Co roku, wraz z końcem lata ogarnia mnie ogromny żal. Staram się więc je uchwycić i schować, by dzięki temu jesień była bardziej znośna i szybciej minęła.
Mój sposób, na zatrzymanie lata – chłonąć je zmysłami: dzięki perfumom, kosmetykom, które wcieram w ciało, smaku wakacyjnego ciasta, czy kompotu z truskawek; odgłosach natury (w muzyce relaksacyjnej – dźwięk letniej burzy) czy patrząc na kolor we wnętrzach domu.
Lato zachowane we wnętrzach.
Niebieskie szkło. Jakiś czas temu zaczęłam zbierać, różne szkła w niebieskim kolorze. Najbardziej lubię, gdy wazon z kwiatami stoi w zasięgu promieni słoneczne, ten widok zawsze poprawia nastrój.
![](http://codziennecukierki.pl/wp-content/uploads/2021/10/niebieskieszkla-890x1024.jpg)
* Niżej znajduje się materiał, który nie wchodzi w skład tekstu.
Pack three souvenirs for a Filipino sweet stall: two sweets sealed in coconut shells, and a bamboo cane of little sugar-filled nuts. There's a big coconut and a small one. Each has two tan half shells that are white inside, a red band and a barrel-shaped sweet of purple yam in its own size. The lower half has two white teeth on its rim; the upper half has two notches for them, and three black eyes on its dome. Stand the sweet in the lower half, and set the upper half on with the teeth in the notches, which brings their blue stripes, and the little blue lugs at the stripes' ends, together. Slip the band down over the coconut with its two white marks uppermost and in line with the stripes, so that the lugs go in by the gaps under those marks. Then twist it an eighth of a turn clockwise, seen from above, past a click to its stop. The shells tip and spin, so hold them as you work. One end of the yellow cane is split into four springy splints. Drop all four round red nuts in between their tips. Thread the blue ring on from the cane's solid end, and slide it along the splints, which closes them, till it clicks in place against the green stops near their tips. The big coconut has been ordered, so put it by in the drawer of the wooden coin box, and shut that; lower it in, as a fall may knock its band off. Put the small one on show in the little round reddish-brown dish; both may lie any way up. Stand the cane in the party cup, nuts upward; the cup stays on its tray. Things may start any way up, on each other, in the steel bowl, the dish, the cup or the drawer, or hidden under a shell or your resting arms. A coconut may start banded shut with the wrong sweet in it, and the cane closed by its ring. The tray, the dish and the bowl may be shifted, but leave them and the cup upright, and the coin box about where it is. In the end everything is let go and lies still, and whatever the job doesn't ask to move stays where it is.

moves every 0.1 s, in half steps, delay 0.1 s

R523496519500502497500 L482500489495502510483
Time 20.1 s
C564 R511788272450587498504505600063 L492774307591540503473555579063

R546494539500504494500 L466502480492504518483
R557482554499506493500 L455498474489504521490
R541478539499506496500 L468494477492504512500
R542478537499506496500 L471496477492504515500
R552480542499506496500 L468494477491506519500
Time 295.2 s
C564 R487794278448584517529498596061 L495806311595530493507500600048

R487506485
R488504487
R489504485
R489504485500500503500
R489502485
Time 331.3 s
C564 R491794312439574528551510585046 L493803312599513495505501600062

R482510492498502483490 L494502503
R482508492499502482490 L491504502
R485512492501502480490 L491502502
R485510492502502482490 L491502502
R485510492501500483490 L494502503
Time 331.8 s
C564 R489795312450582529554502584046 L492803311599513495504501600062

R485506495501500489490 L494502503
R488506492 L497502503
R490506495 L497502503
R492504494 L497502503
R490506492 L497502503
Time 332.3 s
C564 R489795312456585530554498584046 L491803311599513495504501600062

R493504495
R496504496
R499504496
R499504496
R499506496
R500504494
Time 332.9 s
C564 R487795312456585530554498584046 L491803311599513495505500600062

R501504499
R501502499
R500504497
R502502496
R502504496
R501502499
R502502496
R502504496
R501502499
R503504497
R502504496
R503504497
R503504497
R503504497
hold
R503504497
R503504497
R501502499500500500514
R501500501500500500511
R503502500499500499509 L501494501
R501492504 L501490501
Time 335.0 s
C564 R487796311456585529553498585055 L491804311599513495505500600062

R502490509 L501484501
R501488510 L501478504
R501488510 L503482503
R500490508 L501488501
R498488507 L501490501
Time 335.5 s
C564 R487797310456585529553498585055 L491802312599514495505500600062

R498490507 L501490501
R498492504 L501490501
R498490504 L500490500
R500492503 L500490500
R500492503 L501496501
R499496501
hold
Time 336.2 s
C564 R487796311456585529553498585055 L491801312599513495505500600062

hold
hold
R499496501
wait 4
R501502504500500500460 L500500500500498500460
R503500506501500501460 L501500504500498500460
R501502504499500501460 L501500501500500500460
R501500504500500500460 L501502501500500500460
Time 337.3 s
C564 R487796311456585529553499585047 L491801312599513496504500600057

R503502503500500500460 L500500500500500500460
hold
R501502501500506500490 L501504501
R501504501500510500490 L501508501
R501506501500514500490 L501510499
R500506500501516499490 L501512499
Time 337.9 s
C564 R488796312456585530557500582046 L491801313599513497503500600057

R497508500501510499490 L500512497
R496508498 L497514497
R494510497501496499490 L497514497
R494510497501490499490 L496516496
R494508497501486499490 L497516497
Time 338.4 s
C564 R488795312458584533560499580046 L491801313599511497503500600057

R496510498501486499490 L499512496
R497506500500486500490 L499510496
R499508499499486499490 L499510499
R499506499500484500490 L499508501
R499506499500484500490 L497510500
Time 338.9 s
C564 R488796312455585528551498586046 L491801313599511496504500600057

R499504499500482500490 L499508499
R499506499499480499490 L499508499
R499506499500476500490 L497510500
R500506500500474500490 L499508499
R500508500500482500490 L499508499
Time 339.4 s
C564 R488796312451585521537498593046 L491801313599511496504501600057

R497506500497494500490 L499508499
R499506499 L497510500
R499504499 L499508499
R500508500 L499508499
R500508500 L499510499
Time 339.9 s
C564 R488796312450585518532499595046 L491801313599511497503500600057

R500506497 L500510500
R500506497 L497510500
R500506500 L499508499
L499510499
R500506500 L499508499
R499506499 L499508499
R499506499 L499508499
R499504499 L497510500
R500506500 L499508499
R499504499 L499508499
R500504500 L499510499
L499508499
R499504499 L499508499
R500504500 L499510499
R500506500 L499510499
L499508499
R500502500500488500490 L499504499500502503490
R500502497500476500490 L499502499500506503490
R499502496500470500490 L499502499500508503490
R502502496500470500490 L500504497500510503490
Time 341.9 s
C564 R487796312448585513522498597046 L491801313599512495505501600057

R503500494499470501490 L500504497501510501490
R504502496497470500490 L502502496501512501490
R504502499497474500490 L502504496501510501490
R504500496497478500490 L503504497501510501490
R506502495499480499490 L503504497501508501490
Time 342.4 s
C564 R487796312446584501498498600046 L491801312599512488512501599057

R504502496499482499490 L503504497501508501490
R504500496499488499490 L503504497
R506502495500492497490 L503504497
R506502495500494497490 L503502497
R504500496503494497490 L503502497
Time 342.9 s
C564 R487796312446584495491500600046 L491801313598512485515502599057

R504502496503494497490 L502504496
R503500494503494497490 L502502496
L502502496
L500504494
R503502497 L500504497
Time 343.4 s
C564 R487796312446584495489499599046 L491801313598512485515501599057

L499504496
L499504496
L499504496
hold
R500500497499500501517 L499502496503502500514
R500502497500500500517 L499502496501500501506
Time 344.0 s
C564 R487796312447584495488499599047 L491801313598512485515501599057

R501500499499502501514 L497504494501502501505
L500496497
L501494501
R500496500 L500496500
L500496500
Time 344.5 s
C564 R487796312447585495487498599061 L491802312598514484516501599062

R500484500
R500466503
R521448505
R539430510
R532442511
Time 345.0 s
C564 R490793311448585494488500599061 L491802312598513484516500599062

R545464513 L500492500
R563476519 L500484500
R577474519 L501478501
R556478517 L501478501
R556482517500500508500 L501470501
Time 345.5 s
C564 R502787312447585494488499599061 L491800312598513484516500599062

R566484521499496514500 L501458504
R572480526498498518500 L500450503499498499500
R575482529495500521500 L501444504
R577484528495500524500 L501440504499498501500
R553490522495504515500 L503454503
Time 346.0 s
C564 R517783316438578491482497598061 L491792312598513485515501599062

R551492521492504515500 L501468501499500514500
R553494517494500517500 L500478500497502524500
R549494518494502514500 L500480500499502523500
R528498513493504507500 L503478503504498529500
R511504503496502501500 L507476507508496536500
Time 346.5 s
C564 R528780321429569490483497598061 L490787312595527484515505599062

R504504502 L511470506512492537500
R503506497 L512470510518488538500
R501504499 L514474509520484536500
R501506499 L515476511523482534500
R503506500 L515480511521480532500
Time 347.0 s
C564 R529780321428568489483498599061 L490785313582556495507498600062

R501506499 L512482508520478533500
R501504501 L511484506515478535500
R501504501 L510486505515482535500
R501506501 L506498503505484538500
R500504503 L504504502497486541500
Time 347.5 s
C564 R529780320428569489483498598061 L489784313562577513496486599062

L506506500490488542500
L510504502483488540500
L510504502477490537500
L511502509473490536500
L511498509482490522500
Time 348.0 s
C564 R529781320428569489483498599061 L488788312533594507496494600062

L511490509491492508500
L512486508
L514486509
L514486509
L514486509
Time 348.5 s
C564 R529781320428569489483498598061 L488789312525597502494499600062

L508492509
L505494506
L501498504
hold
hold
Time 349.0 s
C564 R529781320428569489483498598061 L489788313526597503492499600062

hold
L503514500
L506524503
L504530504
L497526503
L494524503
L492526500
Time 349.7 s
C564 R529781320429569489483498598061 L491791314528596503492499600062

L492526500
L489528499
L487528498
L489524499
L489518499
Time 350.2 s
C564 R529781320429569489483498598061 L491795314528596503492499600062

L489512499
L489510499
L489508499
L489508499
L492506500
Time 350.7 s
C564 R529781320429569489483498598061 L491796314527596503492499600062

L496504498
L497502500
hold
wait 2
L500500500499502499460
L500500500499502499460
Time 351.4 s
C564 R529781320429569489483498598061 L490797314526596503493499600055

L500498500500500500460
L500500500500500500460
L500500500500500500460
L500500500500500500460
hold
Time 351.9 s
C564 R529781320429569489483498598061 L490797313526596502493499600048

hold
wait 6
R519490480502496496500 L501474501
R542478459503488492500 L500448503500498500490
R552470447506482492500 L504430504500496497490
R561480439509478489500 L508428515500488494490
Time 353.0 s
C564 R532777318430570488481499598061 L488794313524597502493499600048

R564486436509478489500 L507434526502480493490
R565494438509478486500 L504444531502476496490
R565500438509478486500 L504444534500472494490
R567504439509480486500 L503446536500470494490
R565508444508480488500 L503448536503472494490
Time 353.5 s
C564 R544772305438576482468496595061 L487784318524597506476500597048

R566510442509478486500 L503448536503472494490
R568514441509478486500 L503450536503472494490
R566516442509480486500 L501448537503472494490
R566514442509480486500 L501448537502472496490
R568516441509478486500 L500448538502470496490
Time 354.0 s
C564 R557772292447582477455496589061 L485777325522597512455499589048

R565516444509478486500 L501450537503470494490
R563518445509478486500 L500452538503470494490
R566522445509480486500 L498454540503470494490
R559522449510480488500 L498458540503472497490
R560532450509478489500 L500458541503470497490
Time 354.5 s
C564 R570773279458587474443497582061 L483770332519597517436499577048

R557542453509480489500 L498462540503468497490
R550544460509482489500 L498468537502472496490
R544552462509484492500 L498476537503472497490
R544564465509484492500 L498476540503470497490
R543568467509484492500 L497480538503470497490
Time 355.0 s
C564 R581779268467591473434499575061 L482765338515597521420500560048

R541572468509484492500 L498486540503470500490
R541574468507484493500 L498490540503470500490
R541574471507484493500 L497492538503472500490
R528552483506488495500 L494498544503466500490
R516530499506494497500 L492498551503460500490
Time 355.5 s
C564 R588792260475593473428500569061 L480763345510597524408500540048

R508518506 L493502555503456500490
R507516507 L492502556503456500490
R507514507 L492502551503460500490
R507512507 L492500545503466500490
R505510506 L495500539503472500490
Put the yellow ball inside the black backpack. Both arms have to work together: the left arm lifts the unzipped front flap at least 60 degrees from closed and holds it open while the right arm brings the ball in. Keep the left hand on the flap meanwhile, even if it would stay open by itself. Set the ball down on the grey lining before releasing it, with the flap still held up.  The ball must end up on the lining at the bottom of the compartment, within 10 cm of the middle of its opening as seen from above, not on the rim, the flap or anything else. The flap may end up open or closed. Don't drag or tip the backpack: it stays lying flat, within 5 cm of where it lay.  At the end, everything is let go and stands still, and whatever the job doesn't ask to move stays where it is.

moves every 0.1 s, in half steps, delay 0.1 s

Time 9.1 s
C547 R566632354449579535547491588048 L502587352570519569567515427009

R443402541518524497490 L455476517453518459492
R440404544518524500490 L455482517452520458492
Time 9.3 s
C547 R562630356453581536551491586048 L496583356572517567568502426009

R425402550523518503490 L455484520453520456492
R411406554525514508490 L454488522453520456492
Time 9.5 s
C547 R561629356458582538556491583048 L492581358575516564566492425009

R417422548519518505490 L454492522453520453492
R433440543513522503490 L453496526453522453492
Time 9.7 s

Pościel w żywych kolorach.
Ta z Ikea przywodzi na myśl wakacje na rajskiej plaży:
![](http://codziennecukierki.pl/wp-content/uploads/2021/10/poscielgracioes0774038pe756587s5.jpg)
Kolorowy manicure i pedicure.
To tak jakby mieć lato zawsze przy sobie. Gdy przypadkowo zerkam na paznokci, od razu robi mi się cieplej.
![](http://codziennecukierki.pl/wp-content/uploads/2021/10/letnimanicure-825x1024.jpg)
Szklanki w polne kwiaty
Niby szczegół, a jednak jak to mówią diabeł w nich tkwi…
![](http://codziennecukierki.pl/wp-content/uploads/2021/10/szklankiwkwiatkizzary5216401999271-1024x995.jpg)
Smaki
Cytrynowa marmolada, dżem. Bardzo popularna w krajach południowych. Szukałam jej, odkąd zobaczyłam kiedyś u Fashionable polski odpowiednik, bodajże z Łowicza. Dodaję ją do herbaty z sokiem malinowym, zamiast cytryny.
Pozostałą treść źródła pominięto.